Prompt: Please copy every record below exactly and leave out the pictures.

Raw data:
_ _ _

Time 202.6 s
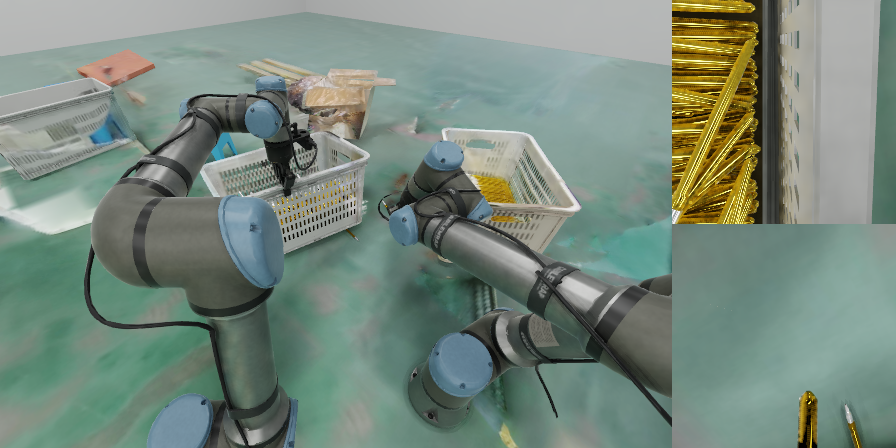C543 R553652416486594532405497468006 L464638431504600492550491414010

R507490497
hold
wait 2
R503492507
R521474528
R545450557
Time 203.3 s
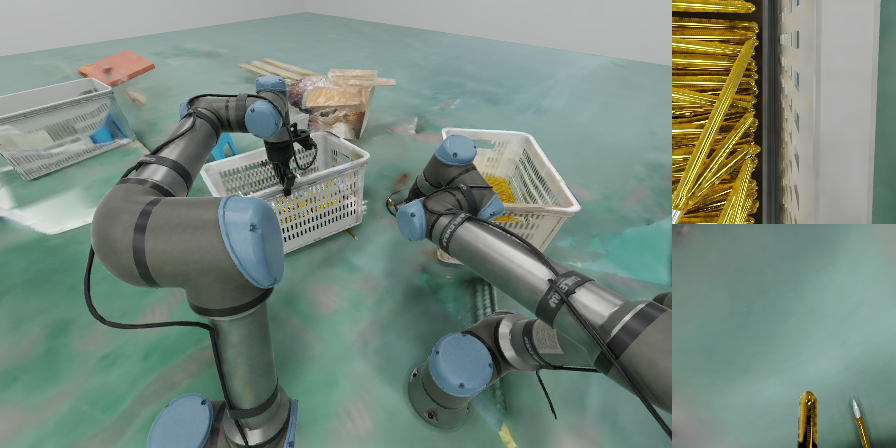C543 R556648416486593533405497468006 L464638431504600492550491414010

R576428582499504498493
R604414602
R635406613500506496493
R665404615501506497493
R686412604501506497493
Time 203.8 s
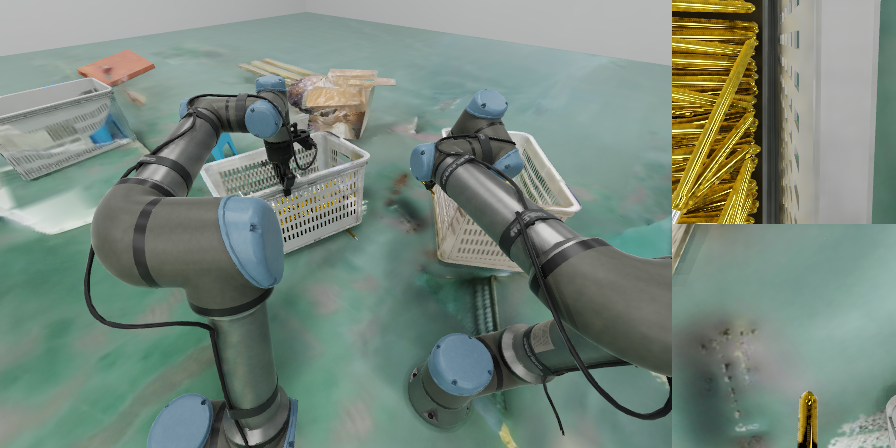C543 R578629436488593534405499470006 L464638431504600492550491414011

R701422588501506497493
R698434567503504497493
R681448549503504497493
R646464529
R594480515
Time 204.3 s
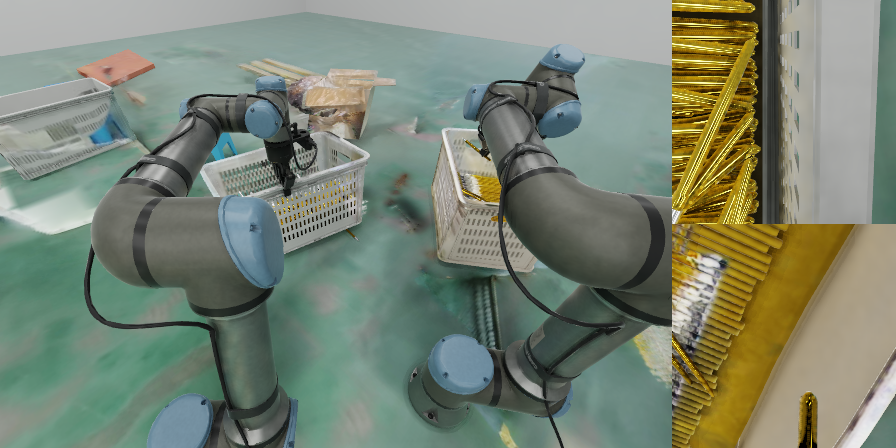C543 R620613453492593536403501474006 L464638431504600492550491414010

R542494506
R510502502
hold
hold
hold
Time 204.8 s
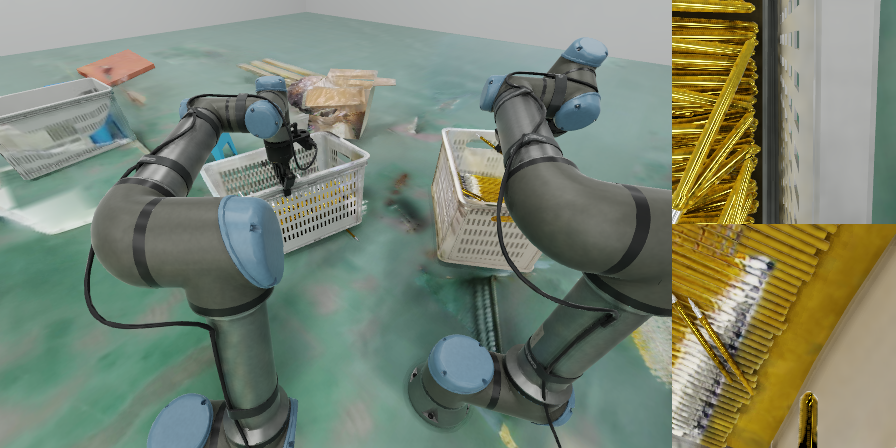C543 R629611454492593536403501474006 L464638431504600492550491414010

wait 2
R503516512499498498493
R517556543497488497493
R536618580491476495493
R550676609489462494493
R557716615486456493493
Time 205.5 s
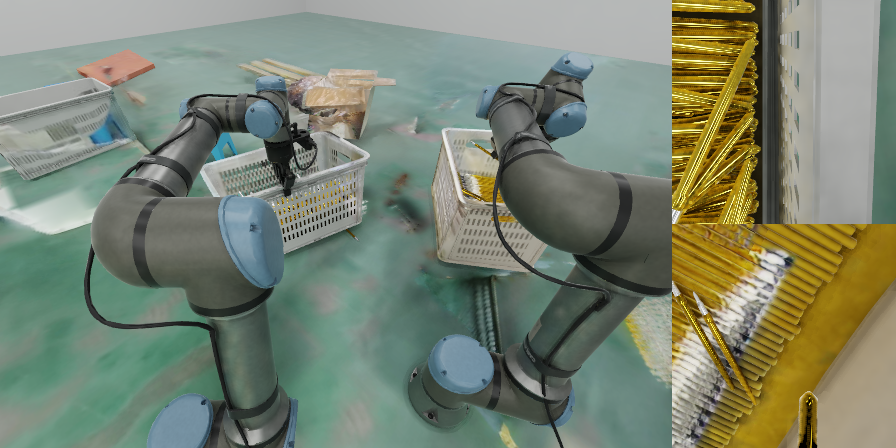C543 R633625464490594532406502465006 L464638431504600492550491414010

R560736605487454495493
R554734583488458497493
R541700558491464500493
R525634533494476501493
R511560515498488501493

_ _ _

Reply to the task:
Time 202.6 s
C543 R553652416486594532405497468006 L464638431504600492550491414010

R507490497
hold
wait 2
R503492507
R521474528
R545450557
Time 203.3 s
C543 R556648416486593533405497468006 L464638431504600492550491414010

R576428582499504498493
R604414602
R635406613500506496493
R665404615501506497493
R686412604501506497493
Time 203.8 s
C543 R578629436488593534405499470006 L464638431504600492550491414011

R701422588501506497493
R698434567503504497493
R681448549503504497493
R646464529
R594480515
Time 204.3 s
C543 R620613453492593536403501474006 L464638431504600492550491414010

R542494506
R510502502
hold
hold
hold
Time 204.8 s
C543 R629611454492593536403501474006 L464638431504600492550491414010

wait 2
R503516512499498498493
R517556543497488497493
R536618580491476495493
R550676609489462494493
R557716615486456493493
Time 205.5 s
C543 R633625464490594532406502465006 L464638431504600492550491414010

R560736605487454495493
R554734583488458497493
R541700558491464500493
R525634533494476501493
R511560515498488501493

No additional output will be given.